When it comes to reducing features list, the "elbow method" is mentioned.
I've understood the principle but my question is : how do you define where is the elbow ? Is it based on the feature impact value ? On its difference between two features ?
Thank you for your help !
Solved! Go to Solution.
You can download the Feature impact table as a ".csv" file and make an analysis on what features to keep for the reduced feature list.
The elbow method is designed to make decisions on the balance between the complexity and quality of models, but feature reduction doesn't always follow the elbow method assumption - "more complexity means better model fit", usually it is the opposite - at some point more features makes model performance worse, but it is hard to figure out before retraining model on reduced features.
Also please check our article about the FIRE technique
Thank you for your reply @IraWatt !
I get a better understanding of the concept.
In DataRobot context, how do you read from "Feature Impact" the 95% accumulated impact ?

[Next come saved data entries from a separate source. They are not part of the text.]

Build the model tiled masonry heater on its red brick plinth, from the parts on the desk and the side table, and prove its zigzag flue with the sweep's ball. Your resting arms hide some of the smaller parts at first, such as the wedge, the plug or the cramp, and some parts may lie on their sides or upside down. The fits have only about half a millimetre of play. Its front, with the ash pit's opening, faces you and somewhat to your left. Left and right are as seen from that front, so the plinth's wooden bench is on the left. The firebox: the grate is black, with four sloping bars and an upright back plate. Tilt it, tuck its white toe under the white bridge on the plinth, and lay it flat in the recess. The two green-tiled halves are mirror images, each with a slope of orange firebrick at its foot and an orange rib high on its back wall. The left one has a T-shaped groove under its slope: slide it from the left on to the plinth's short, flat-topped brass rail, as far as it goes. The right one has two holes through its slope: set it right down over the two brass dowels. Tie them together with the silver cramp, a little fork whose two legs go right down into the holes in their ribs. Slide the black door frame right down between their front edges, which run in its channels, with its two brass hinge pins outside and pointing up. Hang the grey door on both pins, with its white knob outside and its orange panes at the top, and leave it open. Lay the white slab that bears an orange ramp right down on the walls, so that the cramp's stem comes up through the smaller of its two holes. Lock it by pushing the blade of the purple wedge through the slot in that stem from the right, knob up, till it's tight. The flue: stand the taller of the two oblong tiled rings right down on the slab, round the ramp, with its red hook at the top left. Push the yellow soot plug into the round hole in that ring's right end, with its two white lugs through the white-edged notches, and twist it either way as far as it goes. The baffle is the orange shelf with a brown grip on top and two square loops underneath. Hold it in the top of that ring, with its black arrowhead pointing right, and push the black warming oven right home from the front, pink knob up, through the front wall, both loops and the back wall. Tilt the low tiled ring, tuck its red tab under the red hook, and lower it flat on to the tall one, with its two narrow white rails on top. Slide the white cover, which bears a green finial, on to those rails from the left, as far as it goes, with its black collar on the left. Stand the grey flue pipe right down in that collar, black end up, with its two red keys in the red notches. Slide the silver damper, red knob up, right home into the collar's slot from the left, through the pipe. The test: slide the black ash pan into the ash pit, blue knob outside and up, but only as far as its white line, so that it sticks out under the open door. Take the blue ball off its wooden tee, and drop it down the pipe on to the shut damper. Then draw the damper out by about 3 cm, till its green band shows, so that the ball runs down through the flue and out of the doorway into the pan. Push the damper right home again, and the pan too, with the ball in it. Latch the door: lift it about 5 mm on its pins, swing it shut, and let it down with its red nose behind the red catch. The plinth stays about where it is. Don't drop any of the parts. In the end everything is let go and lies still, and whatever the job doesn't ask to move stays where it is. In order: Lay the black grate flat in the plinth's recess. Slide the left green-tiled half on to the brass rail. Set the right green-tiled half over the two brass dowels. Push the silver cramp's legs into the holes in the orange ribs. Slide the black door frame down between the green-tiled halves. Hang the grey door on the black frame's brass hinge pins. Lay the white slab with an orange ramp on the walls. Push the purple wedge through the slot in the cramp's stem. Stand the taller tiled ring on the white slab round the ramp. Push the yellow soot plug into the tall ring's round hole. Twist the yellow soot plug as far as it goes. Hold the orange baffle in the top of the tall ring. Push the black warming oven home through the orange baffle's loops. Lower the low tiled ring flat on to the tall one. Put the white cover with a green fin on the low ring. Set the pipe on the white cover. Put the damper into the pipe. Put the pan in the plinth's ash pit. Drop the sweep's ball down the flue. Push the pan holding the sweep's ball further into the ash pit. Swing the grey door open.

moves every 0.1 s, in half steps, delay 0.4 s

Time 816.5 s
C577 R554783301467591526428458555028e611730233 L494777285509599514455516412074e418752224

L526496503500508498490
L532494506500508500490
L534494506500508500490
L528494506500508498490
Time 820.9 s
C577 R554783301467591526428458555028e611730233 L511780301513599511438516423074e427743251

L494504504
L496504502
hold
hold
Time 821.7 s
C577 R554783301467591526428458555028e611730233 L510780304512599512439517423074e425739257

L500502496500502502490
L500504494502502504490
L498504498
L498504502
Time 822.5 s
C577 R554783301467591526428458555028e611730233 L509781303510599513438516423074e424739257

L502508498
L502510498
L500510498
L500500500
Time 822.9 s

Because if I want to create a custom reduced feature list using the elbow method, I need to be able to determine where is the elbow.
Interesting question, from what I understand the Elbow method is used more in unsupervised learning and the elbow is defined by looking to when adding more clusters does not return any meaningful increase in explaining the difference/variance between rows. Elbow method
You can identify the elbow just by looking at the curve as it typically looks like an inverse exponential curve.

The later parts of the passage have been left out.